The market experts have been consistently positive about the outlook for stocks during the year despite the difficult environment. They expect the market to increase about 11.9% over the next 12 months, compared with 12.3% in the second-quarter survey and 11.4% in the first-quarter survey.

Not a single analyst surveyed predicted the market would fall over the next year, with the least bullish analyst predicting a rise of only 2.6%. The most bullish prediction was for an increase of nearly 21%, while the average predicted level for the S&P 500 a year from now was 4,335.

“Over the next year, inflation and central bank tightening will have peaked, which historically has been a catalyst for an equity rally,” says Dec Mullarkey, managing director of investment strategy and asset allocation at SLC Management. “The coming year will be volatile, but the average investor should stay committed to their long-term investment mix.”

Most analysts expect five-year stock returns in line with the historical average

The survey’s respondents largely expect returns over the next five years to be in line with historical averages. Fewer experts expect lower-than-normal returns over the next five years than they did in the previous survey.
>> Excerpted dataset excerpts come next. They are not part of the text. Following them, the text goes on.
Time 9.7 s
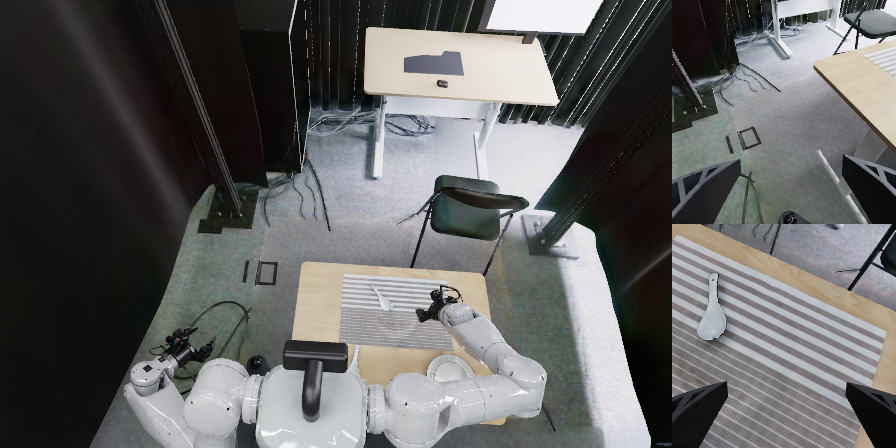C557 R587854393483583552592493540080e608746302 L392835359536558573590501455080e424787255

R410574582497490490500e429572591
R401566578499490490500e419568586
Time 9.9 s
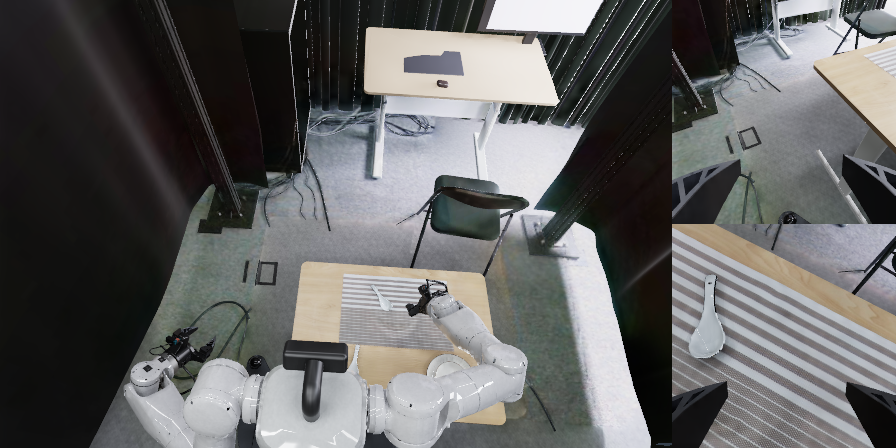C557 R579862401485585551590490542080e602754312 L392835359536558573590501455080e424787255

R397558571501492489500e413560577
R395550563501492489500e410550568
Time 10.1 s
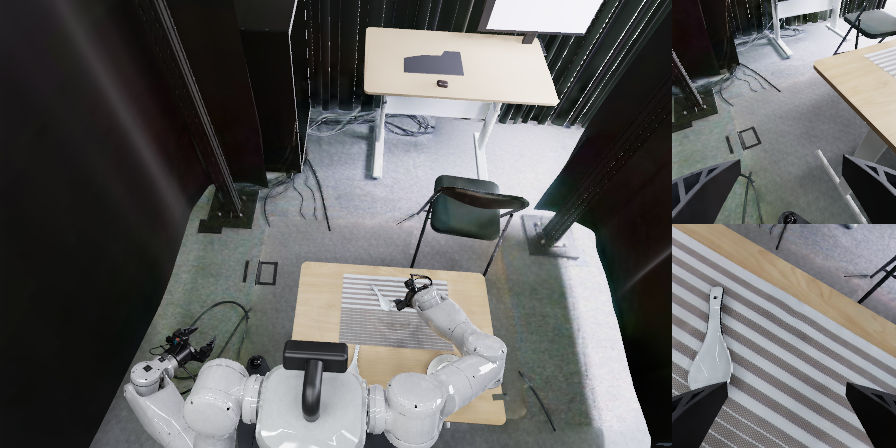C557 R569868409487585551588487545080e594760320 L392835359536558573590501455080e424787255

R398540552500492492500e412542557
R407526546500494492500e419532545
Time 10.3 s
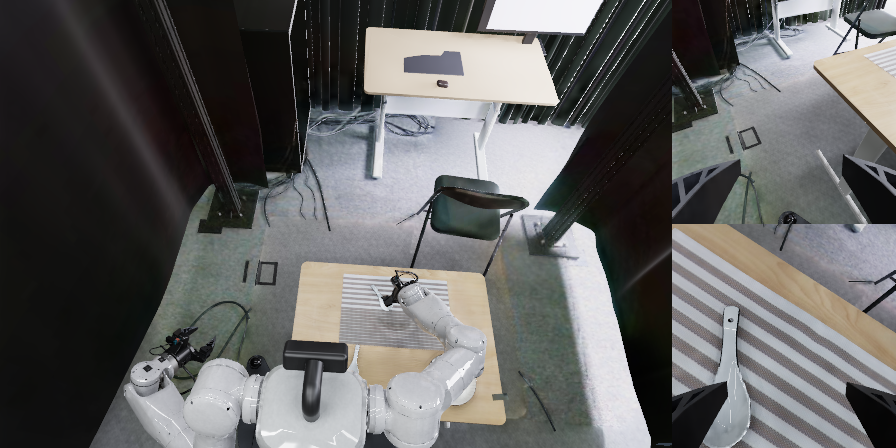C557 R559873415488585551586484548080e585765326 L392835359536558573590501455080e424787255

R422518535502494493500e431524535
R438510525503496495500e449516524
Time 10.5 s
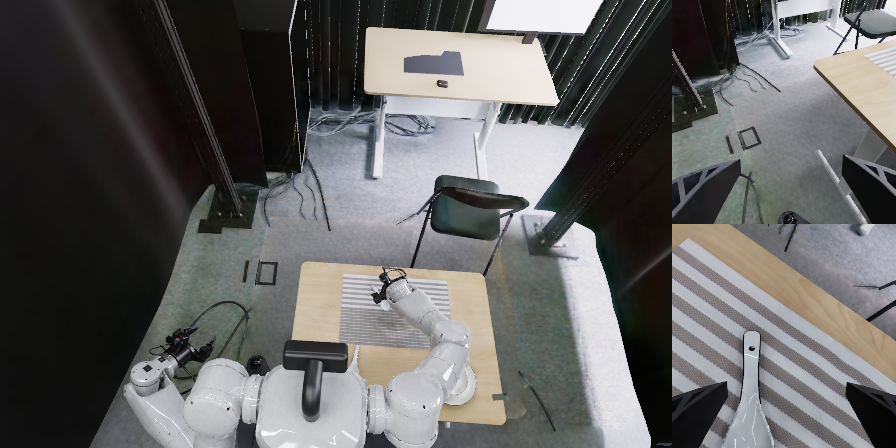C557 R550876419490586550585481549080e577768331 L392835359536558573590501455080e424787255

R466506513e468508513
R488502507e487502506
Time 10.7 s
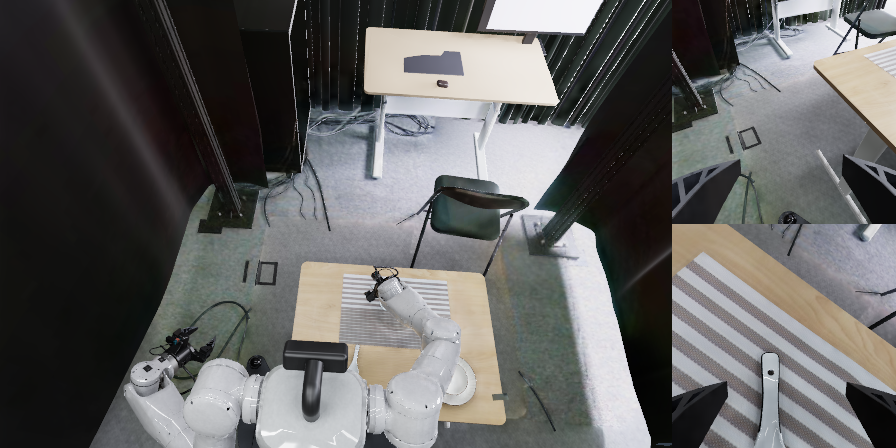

Here’s how the numbers break down:

  • About 46% of respondents say returns will be about the same as their historical average over the next five years.
  • About 27% say returns will be lower than long-term returns.
  • About 27% say returns will be above the historical average.
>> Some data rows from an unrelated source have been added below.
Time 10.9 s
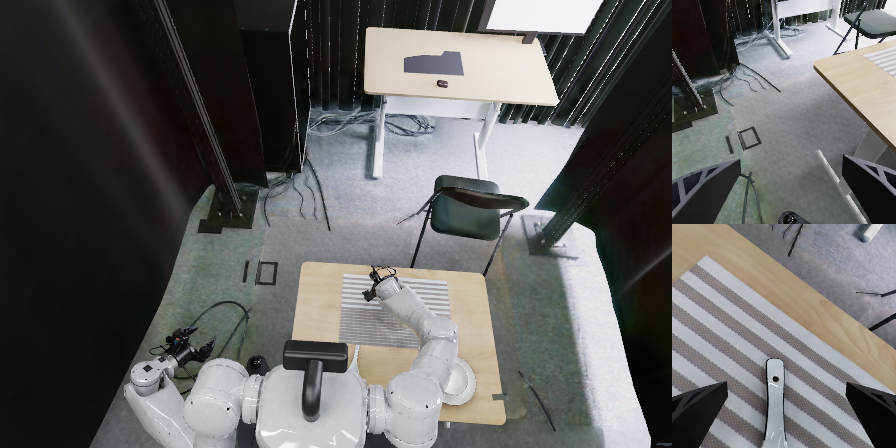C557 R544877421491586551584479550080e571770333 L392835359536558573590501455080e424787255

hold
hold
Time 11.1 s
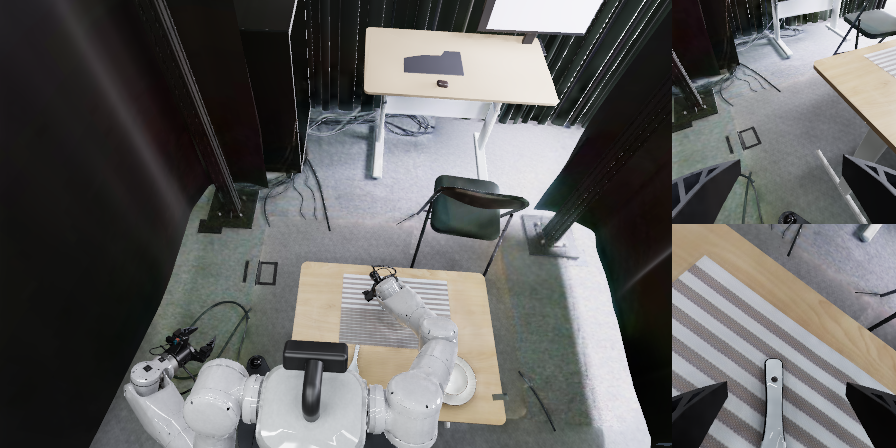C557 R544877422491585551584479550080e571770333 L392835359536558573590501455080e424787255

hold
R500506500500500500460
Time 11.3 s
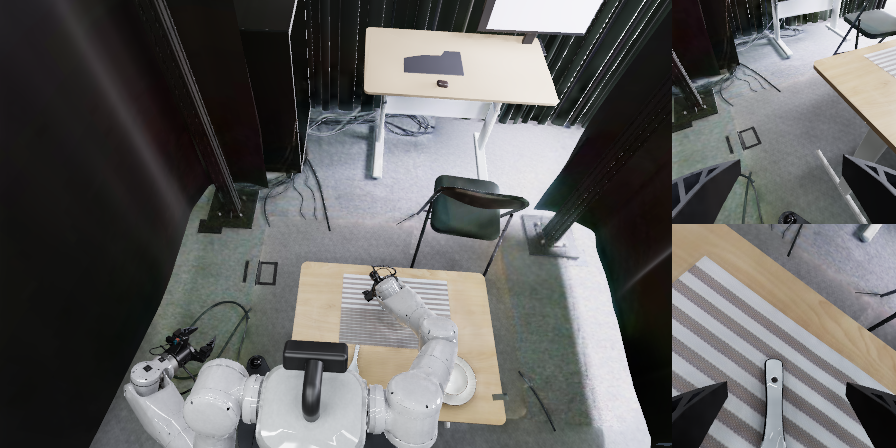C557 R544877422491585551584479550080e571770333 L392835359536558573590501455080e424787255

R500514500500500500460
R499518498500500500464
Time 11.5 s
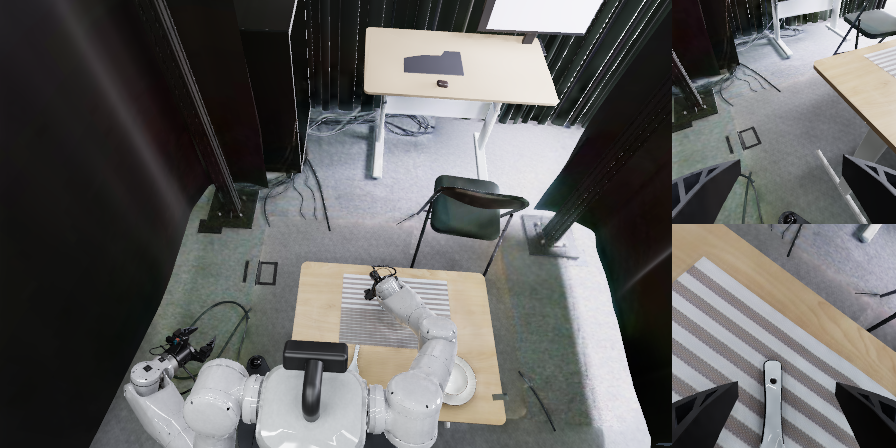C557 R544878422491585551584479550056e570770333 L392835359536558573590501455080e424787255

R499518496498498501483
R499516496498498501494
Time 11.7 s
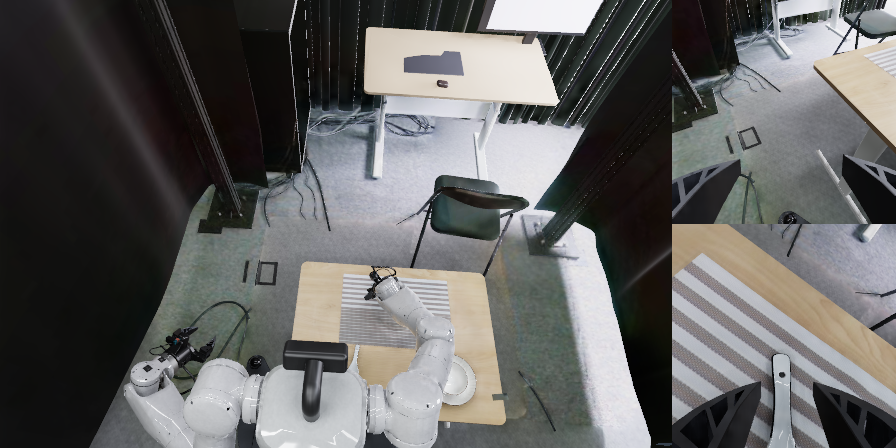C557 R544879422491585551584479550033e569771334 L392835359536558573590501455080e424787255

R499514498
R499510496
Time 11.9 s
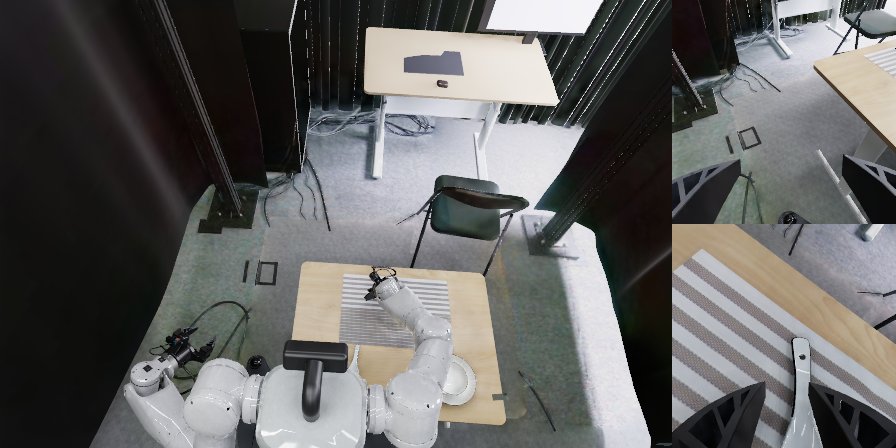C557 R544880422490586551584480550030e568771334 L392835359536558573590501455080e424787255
The numbers show a slight improvement in the experts’ outlook compared to the previous survey when about 42% expected returns to be lower-than-normal over the next five years. The market’s decline has made valuations somewhat more attractive, slightly raising future expected returns.

“Valuations are neither overly cheap nor overly expensive, which sets the stage for returns close to historical averages,” says Sameer Samana, senior global market strategist at the Wells Fargo Investment Institute.
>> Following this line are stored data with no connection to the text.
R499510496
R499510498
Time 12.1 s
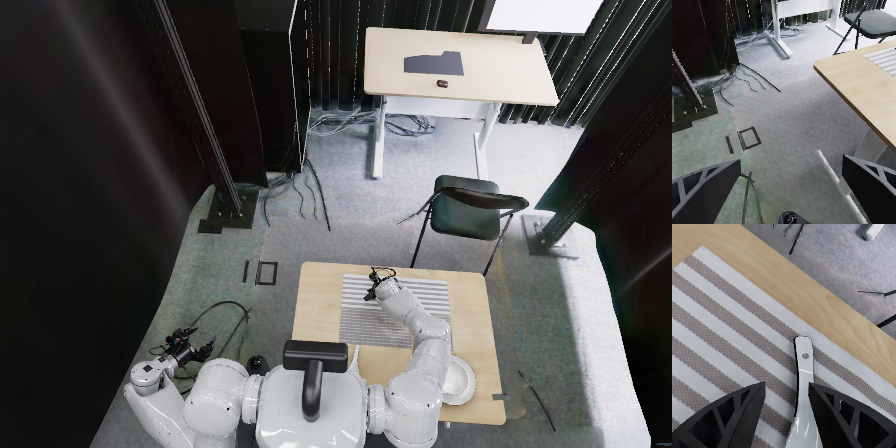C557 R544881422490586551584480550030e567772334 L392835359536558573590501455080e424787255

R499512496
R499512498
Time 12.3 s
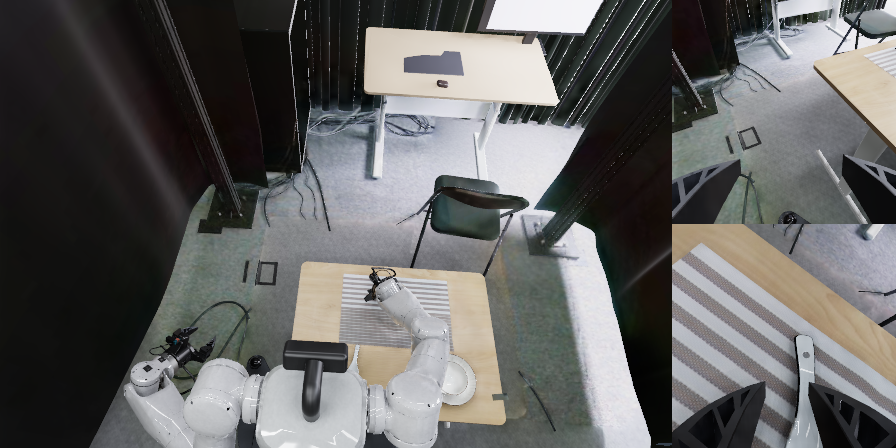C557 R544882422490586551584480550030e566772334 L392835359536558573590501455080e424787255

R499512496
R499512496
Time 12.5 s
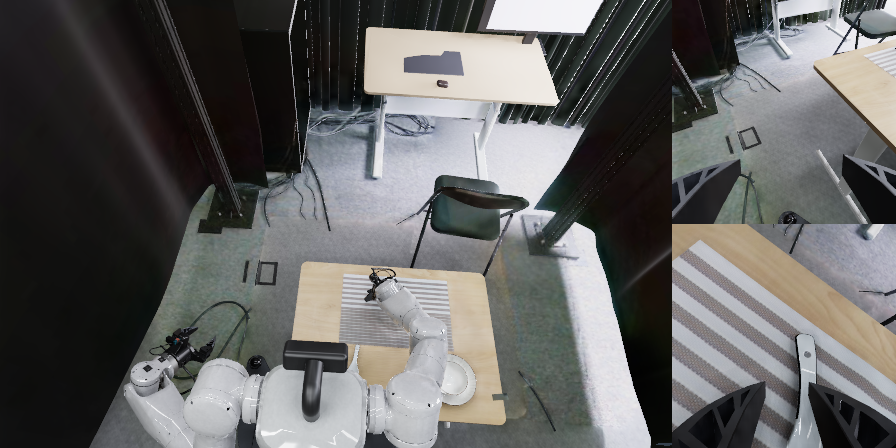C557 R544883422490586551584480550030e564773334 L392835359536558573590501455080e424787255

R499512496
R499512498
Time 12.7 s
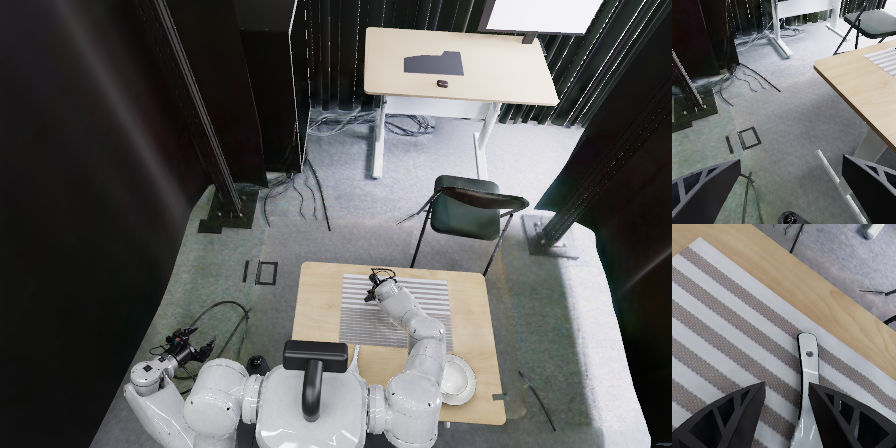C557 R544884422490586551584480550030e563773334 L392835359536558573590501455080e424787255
“Given the decline this year, there has been a reset in the market, which should make average returns attainable over the next five years,” says Horizon Investment Services CEO Chuck Carlson.

Not everyone is optimistic that the worst is over for investors, however.

“The economy now seems focused on delivering better pay to workers and is less able to exploit the low-wage global economy,” says Robert Brusca, chief economist at Fact and Opinion Economics. “The ‘golden age’ of stocks is over.“

On the other side of the spectrum is SLC Management’s Mullarkey, who sees investments and technological advances driving returns higher than normal in the coming years.

“The next five years will see more capital investment from companies and countries as they near- and on-shore more of their supply chains and invest more in sustainable energy solutions,” he says. “This should motivate a cycle of innovation in new technologies.”

By Brian Baker
October 5, 2022

Methodology

Bankrate’s third-quarter 2022 survey of stock market professionals was conducted from September 8-16 via an online poll. Survey requests were emailed to potential respondents nationwide, and responses were submitted voluntarily via a website. Responding were:

  • Dec Mullarkey, managing director, SLC Management
  • Brad McMillan, chief investment officer, Commonwealth Financial Network
  • Kenneth Chavis IV, CFP, senior wealth manager, LourdMurray
  • Kim Caughey Forrest, chief investment officer/founder, Bokeh Capital Partners
  • Chuck Carlson, CFA, CEO, Horizon Investment Services
  • Robert A. Brusca, chief economist, FAO Economics
  • Sam Stovall, chief investment strategist, CFRA Research
  • Hugh Johnson, chief economist, Hugh Johnson Economics
  • Sameer Samana, senior global market strategist, Wells Fargo Investment Institute
  • Wayne Wicker, chief investment officer, MissionSquare Retirement
  • Louis Navellier, CIO, Navellier & Associates, Inc.